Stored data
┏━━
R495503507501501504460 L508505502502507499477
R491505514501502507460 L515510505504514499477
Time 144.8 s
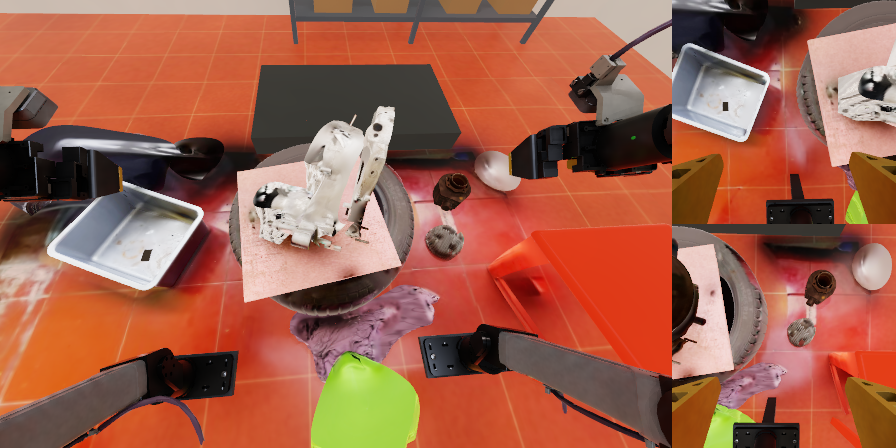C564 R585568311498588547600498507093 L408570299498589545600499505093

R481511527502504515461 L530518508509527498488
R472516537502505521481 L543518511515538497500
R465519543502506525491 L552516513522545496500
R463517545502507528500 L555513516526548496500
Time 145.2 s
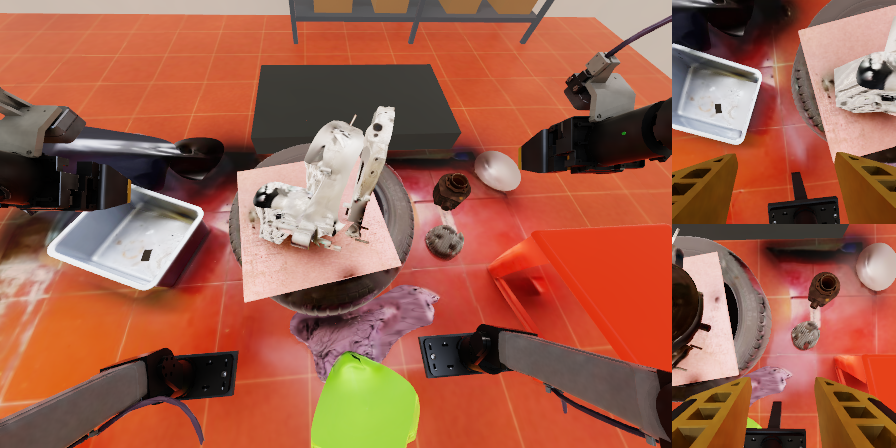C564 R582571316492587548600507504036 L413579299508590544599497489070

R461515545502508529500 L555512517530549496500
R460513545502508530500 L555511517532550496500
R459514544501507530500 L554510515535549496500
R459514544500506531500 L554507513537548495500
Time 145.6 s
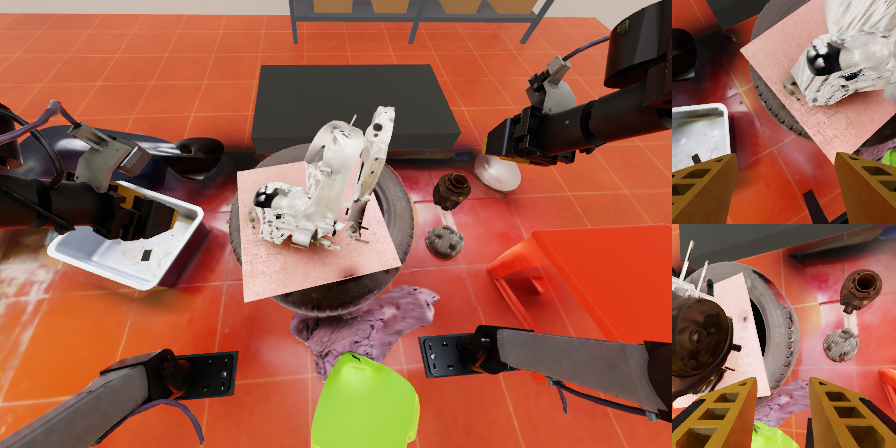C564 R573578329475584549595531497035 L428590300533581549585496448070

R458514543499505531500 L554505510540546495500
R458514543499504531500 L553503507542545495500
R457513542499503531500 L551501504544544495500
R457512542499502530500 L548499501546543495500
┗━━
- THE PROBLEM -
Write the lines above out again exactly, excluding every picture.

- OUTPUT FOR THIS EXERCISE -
R495503507501501504460 L508505502502507499477
R491505514501502507460 L515510505504514499477
Time 144.8 s
C564 R585568311498588547600498507093 L408570299498589545600499505093

R481511527502504515461 L530518508509527498488
R472516537502505521481 L543518511515538497500
R465519543502506525491 L552516513522545496500
R463517545502507528500 L555513516526548496500
Time 145.2 s
C564 R582571316492587548600507504036 L413579299508590544599497489070

R461515545502508529500 L555512517530549496500
R460513545502508530500 L555511517532550496500
R459514544501507530500 L554510515535549496500
R459514544500506531500 L554507513537548495500
Time 145.6 s
C564 R573578329475584549595531497035 L428590300533581549585496448070

R458514543499505531500 L554505510540546495500
R458514543499504531500 L553503507542545495500
R457513542499503531500 L551501504544544495500
R457512542499502530500 L548499501546543495500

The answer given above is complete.